Throughout the course of the exhibition and thereafter, Lee will continue to explore sleep in relation to questions of collectivity, plurality and respect. In the artist’s words: “A sleeping being is vulnerable; they rely on mutual trust and care. A sleeping, horizontal position lays a more permanent claim on the space – a body claiming its belonging to a place. As a woman of colour with lived experiences of migration, the journey of claiming space and building a place to belong has been a source of (un)learning but also exhausting.” In January and February 2023, Lee will undertake a research residency at Université de Montréal and McGill University, Montreal (‘The Sociability of Sleep’).

EVENTS

ARTIST-LED WORKSHOPS: Join Yoojin in exploring the themes of the exhibition, creating texts that will be woven into an installation.

STANDBY (2015) PERFORMANCE: The titular work in the exhibition will be activated by the artist for a special performance

The exhibition is supported by Exhibition Hub, Art Department, Goldsmiths College and House of Mass.


Yoojin Lee was born in Seoul and lives in London. She works across and in-between performance, sound, text, installation and video to embody ways of becoming and knowing through care, resistance and multiple temporalities. Her work engages with conditions of (in)activity and (un)productivity; particularly by thinking/feeling through sleep, sloth and slowness. How can sleep and a sleeping body become a site of quiet resistance? How can slow, symbiotic tenderness disrupt the timescape of linear and constant output?

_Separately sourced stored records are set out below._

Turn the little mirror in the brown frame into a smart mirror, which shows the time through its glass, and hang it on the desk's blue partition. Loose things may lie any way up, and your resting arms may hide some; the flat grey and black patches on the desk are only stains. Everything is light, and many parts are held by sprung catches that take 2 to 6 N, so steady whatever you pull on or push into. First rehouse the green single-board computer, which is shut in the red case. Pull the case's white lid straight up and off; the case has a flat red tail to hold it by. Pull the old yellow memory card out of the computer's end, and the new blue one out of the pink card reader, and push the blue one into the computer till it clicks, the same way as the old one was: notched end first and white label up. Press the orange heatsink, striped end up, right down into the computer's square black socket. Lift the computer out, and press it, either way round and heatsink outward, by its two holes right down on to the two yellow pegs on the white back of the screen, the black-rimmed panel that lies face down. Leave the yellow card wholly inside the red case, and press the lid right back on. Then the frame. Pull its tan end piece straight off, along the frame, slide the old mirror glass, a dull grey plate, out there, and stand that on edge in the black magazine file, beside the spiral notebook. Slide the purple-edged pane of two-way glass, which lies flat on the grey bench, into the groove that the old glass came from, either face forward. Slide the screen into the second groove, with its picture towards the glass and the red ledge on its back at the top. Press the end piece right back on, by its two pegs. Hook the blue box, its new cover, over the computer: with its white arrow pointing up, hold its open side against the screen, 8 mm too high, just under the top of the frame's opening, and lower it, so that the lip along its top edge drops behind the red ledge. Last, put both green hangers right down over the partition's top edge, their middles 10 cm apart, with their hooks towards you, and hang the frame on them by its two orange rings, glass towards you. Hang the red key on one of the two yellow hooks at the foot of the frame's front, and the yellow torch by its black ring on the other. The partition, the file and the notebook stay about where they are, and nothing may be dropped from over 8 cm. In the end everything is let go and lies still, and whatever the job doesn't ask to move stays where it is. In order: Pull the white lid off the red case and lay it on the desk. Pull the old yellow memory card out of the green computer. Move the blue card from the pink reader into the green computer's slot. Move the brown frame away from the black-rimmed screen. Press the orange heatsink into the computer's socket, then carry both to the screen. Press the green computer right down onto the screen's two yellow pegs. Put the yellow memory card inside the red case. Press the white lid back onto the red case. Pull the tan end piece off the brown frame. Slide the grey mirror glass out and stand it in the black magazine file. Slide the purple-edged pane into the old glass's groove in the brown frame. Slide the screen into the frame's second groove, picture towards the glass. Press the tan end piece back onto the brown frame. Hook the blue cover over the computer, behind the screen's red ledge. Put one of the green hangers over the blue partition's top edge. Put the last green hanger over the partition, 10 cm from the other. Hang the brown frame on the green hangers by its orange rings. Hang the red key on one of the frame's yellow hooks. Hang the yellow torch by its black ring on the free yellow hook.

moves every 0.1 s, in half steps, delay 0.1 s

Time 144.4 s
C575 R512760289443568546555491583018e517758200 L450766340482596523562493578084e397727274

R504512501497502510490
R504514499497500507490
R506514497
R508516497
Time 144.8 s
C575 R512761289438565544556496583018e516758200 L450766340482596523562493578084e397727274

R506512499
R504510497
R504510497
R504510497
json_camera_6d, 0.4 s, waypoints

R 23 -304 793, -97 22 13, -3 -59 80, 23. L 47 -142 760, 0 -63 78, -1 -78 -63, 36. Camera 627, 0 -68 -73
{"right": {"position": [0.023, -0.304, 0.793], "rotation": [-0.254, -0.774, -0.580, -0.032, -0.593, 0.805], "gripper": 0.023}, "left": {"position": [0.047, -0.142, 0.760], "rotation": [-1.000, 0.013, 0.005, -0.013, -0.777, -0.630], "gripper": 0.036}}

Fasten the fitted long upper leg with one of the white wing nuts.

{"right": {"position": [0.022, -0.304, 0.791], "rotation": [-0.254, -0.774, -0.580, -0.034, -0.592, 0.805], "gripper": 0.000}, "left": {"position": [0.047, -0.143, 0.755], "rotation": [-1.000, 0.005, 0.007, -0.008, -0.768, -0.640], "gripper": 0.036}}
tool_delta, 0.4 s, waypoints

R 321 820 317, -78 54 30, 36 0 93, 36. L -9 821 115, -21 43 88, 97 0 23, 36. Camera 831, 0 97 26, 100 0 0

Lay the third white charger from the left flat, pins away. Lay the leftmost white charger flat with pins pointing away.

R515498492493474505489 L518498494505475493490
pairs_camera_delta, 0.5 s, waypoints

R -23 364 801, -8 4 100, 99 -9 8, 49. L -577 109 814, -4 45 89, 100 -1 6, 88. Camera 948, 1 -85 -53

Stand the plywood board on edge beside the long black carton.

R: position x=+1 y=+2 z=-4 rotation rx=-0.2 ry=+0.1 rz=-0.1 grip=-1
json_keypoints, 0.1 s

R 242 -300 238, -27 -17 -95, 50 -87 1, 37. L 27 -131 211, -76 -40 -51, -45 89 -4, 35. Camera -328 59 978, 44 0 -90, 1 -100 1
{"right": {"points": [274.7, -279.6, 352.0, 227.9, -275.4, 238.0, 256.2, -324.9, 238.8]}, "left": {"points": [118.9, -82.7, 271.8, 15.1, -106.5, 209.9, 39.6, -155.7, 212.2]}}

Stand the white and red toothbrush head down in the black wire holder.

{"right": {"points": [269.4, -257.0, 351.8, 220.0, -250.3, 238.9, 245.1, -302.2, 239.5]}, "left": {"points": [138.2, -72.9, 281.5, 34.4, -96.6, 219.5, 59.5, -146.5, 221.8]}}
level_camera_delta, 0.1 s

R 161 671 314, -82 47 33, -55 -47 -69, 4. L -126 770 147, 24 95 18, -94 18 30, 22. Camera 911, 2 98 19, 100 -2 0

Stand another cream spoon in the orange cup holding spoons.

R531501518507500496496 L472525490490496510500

Solo exhibitions include: Standby, the light wavers, Seager, London, UK (2022); slowth (habitats), Titanik, Turku, FI (2020); As long as there is time to sleep, bb15, Linz, AT (2018). Other selected presentations have taken place at: Nest, The Hague, NL (2022); Ada X, Montreal, CA (2022); The Wrong Biennale (2022); Arts & Culture Programme, Erasmus University College, Rotterdam, NL (2021); Ja Ja Ja Nee Nee Nee, Amsterdam, NL (2020); MAMA, Rotterdam, NL (2020).